調整期間の設定:本番の数日~1週間前を調整期間と定め、意識的に仕事量やトレーニング量を軽くする。睡眠不足やマルチタスク、新規の重い案件は、この期間に増やさない。その一方で、想定問答や過去問など、本番形式のポイント確認(=思い出す練習)は残す

タスクのコントロール:予定を詰め込みすぎず、判断負荷の高いタスクを本番直前に残さないようにスケジューリングする

 あわせて、調整期間中は睡眠時間をいつもより30~90分ほど多めに確保し、少し長く眠ることを意識したい。こうした調整をあらかじめ取り入れるだけでも、強い疲れを残したまま本番に突入するリスクを下げやすい。

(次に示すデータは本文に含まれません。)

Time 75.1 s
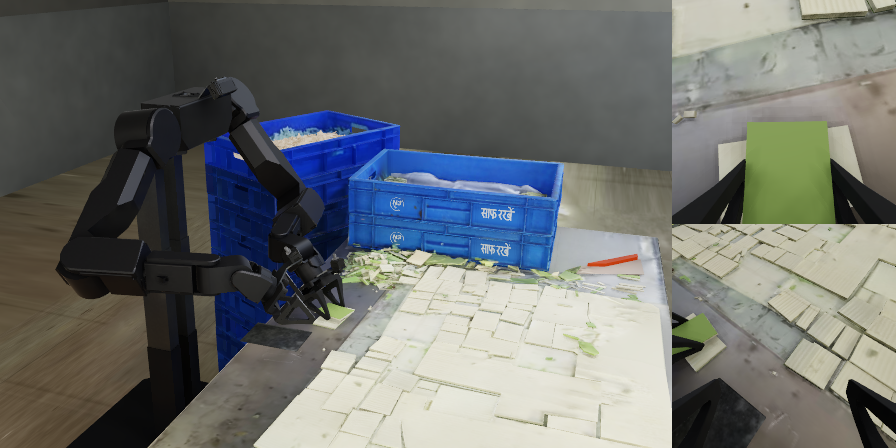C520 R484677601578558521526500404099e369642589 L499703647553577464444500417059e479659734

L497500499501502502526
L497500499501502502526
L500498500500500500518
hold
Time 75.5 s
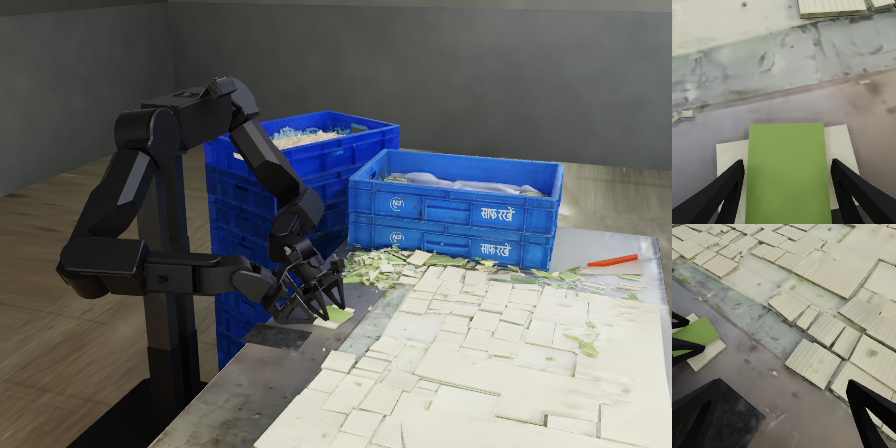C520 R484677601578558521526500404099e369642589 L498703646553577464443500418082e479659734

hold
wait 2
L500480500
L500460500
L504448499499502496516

 実際、重要な局面の前に意識的に睡眠時間を増やしておくことで、当日のパフォーマンスの低下を抑えられる可能性があるという報告もある(*3)。

 ここで挙げた数字や期間は、誰にとっても最適な絶対ルールではない。仕事の自由度や家庭の事情、体力・体調によって、現実的な選択肢は変わる。

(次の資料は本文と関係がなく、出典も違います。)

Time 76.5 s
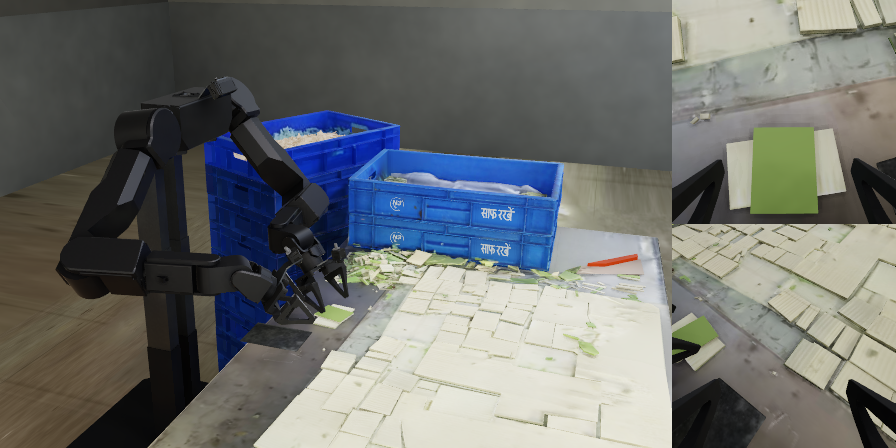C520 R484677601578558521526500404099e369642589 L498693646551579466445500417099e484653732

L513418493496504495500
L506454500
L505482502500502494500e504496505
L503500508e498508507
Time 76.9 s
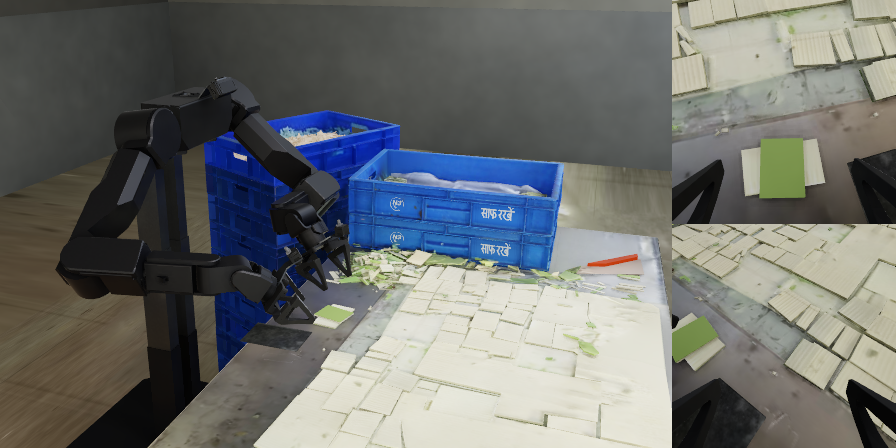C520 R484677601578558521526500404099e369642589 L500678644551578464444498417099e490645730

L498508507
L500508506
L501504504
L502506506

 重要なのは、日中・夜・週という3つの時間スケールで、負荷と回復のバランスを意識的に取ることだ。自身の反応を冷静に観察しながら、この枠組みの中で微調整を重ねていく。そのプロセスこそが、回復の質と日々のコンディションの安定を支える土台となる。

専門家への相談を検討すべきサイン

 こうした工夫を重ねてもなお、「強い疲労感が数週間以上続く」「息切れやめまい、気分の落ち込みが目立つ」といった症状がある場合には、単なるオーバーワークの範囲を超えている可能性がある。

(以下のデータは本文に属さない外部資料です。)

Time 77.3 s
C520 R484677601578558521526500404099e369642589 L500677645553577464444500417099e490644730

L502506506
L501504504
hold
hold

 睡眠障害や内科的・精神的な疾患が背景にある可能性があるため、スケジュール調整だけで解決しようとせず、速やかに医師に相談してほしい。

(本稿は『鍛えるよりも「使い方」 体力がすべて』から一部抜粋・編集したものです。)

[注釈]
1. Bosquet L, Montpetit J, Arvisais D, Mujika I. Effects of tapering on performance: a meta-analysis. Med Sci Sports Exerc. 2007 Aug;39(8):1358-65.
2. Sievertsen HH, Gino F, Piovesan M. Cognitive fatigue influences students’ performance on standardized tests. Proc Natl Acad Sci U S A. 2016 Mar 8;113(10):2621-4.
3. Cunha LA, Costa JA, Marques EA, Brito J, Lastella M, Figueiredo P. The impact of sleep interventions on athletic performance: a systematic review. Sports Med Open. 2023 Jul 18;9(1):58.